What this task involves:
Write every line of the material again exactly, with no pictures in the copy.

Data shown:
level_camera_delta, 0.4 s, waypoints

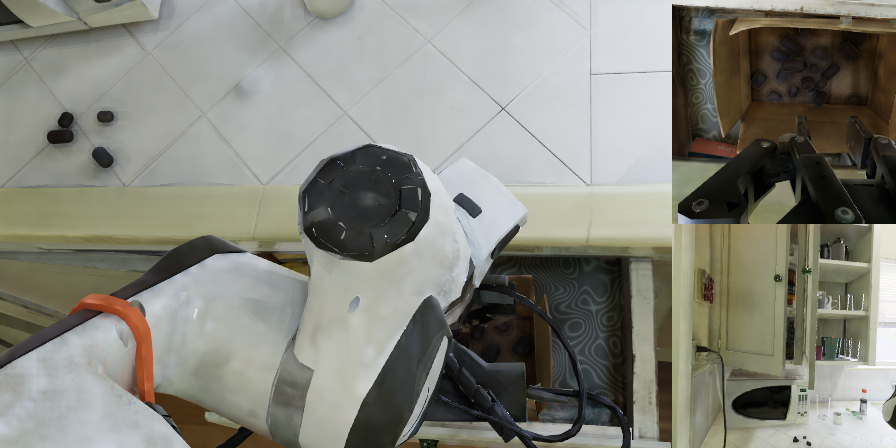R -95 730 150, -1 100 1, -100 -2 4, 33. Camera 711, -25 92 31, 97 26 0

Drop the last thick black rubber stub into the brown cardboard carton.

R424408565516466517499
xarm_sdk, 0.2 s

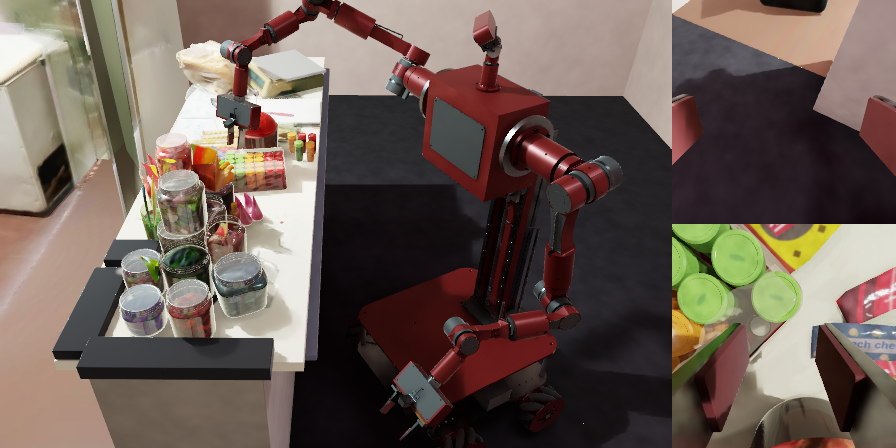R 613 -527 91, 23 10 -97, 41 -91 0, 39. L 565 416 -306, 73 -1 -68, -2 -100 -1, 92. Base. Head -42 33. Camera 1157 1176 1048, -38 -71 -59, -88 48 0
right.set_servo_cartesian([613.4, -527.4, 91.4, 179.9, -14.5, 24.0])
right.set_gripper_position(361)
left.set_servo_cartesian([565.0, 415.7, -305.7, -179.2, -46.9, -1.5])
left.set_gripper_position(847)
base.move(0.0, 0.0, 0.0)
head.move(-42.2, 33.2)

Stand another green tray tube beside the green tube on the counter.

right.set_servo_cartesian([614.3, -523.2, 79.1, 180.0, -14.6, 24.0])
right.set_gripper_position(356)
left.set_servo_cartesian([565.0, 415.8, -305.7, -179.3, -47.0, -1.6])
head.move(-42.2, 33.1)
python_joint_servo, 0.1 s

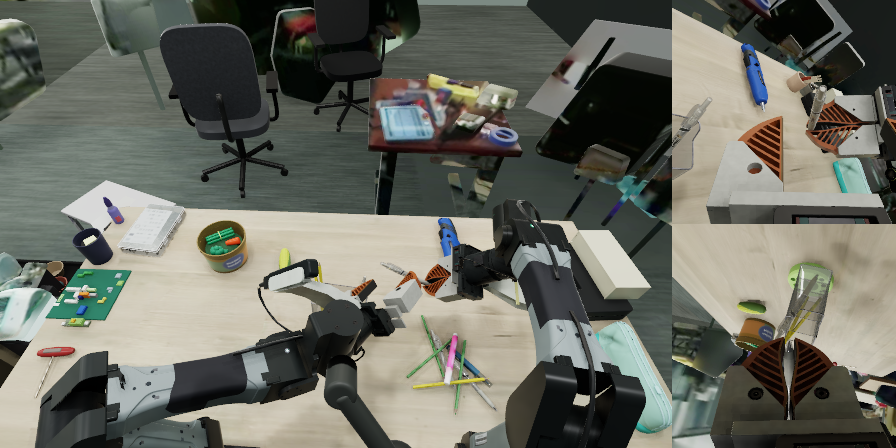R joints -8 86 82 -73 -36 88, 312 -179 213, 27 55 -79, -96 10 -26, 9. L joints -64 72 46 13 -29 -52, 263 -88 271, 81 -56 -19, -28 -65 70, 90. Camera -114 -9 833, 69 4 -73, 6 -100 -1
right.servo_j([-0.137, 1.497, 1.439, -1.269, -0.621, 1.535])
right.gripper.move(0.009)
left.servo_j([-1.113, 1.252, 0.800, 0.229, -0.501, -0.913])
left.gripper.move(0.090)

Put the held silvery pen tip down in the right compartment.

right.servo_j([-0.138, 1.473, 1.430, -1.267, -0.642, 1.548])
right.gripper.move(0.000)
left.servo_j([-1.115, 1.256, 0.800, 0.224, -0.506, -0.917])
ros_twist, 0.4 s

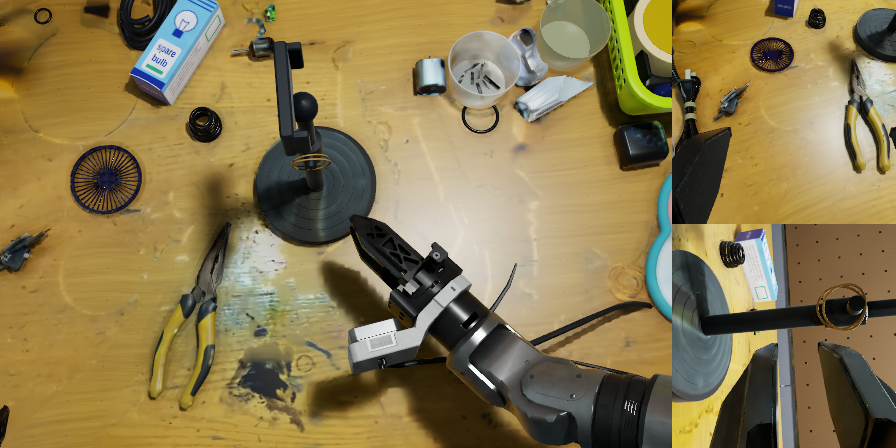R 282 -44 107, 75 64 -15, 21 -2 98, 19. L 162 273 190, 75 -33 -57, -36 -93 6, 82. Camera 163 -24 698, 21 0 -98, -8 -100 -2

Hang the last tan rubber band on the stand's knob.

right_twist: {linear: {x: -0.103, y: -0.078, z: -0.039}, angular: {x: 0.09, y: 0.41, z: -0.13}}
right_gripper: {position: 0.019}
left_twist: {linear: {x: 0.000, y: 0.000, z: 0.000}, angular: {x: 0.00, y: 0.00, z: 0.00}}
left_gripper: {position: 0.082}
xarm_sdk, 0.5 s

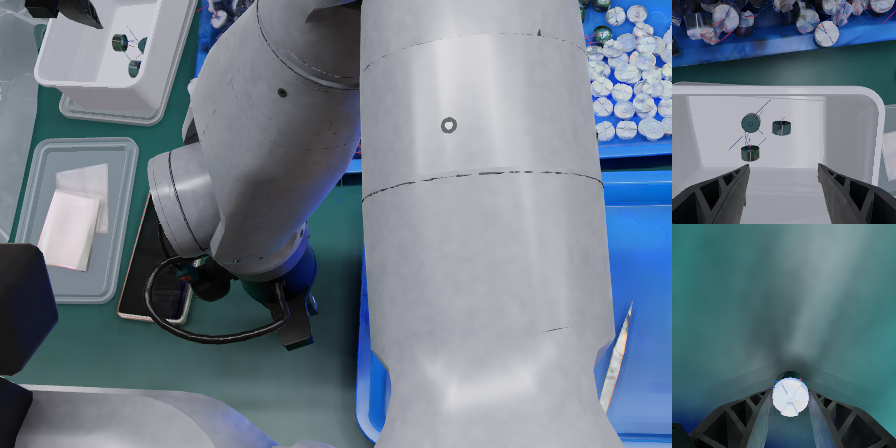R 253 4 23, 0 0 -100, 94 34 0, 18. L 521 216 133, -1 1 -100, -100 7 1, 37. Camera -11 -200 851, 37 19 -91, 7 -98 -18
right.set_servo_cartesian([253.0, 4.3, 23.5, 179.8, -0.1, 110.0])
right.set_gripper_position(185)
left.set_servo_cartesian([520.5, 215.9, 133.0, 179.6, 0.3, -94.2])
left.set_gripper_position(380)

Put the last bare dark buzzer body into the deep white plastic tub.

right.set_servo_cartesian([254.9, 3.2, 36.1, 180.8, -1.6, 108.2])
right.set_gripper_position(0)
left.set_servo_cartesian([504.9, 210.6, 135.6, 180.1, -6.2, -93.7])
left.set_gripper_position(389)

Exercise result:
level_camera_delta, 0.4 s, waypoints

R -95 730 150, -1 100 1, -100 -2 4, 33. Camera 711, -25 92 31, 97 26 0

Drop the last thick black rubber stub into the brown cardboard carton.

R424408565516466517499
xarm_sdk, 0.2 s

R 613 -527 91, 23 10 -97, 41 -91 0, 39. L 565 416 -306, 73 -1 -68, -2 -100 -1, 92. Base. Head -42 33. Camera 1157 1176 1048, -38 -71 -59, -88 48 0
right.set_servo_cartesian([613.4, -527.4, 91.4, 179.9, -14.5, 24.0])
right.set_gripper_position(361)
left.set_servo_cartesian([565.0, 415.7, -305.7, -179.2, -46.9, -1.5])
left.set_gripper_position(847)
base.move(0.0, 0.0, 0.0)
head.move(-42.2, 33.2)

Stand another green tray tube beside the green tube on the counter.

right.set_servo_cartesian([614.3, -523.2, 79.1, 180.0, -14.6, 24.0])
right.set_gripper_position(356)
left.set_servo_cartesian([565.0, 415.8, -305.7, -179.3, -47.0, -1.6])
head.move(-42.2, 33.1)
python_joint_servo, 0.1 s

R joints -8 86 82 -73 -36 88, 312 -179 213, 27 55 -79, -96 10 -26, 9. L joints -64 72 46 13 -29 -52, 263 -88 271, 81 -56 -19, -28 -65 70, 90. Camera -114 -9 833, 69 4 -73, 6 -100 -1
right.servo_j([-0.137, 1.497, 1.439, -1.269, -0.621, 1.535])
right.gripper.move(0.009)
left.servo_j([-1.113, 1.252, 0.800, 0.229, -0.501, -0.913])
left.gripper.move(0.090)

Put the held silvery pen tip down in the right compartment.

right.servo_j([-0.138, 1.473, 1.430, -1.267, -0.642, 1.548])
right.gripper.move(0.000)
left.servo_j([-1.115, 1.256, 0.800, 0.224, -0.506, -0.917])
ros_twist, 0.4 s

R 282 -44 107, 75 64 -15, 21 -2 98, 19. L 162 273 190, 75 -33 -57, -36 -93 6, 82. Camera 163 -24 698, 21 0 -98, -8 -100 -2

Hang the last tan rubber band on the stand's knob.

right_twist: {linear: {x: -0.103, y: -0.078, z: -0.039}, angular: {x: 0.09, y: 0.41, z: -0.13}}
right_gripper: {position: 0.019}
left_twist: {linear: {x: 0.000, y: 0.000, z: 0.000}, angular: {x: 0.00, y: 0.00, z: 0.00}}
left_gripper: {position: 0.082}
xarm_sdk, 0.5 s

R 253 4 23, 0 0 -100, 94 34 0, 18. L 521 216 133, -1 1 -100, -100 7 1, 37. Camera -11 -200 851, 37 19 -91, 7 -98 -18
right.set_servo_cartesian([253.0, 4.3, 23.5, 179.8, -0.1, 110.0])
right.set_gripper_position(185)
left.set_servo_cartesian([520.5, 215.9, 133.0, 179.6, 0.3, -94.2])
left.set_gripper_position(380)

Put the last bare dark buzzer body into the deep white plastic tub.

right.set_servo_cartesian([254.9, 3.2, 36.1, 180.8, -1.6, 108.2])
right.set_gripper_position(0)
left.set_servo_cartesian([504.9, 210.6, 135.6, 180.1, -6.2, -93.7])
left.set_gripper_position(389)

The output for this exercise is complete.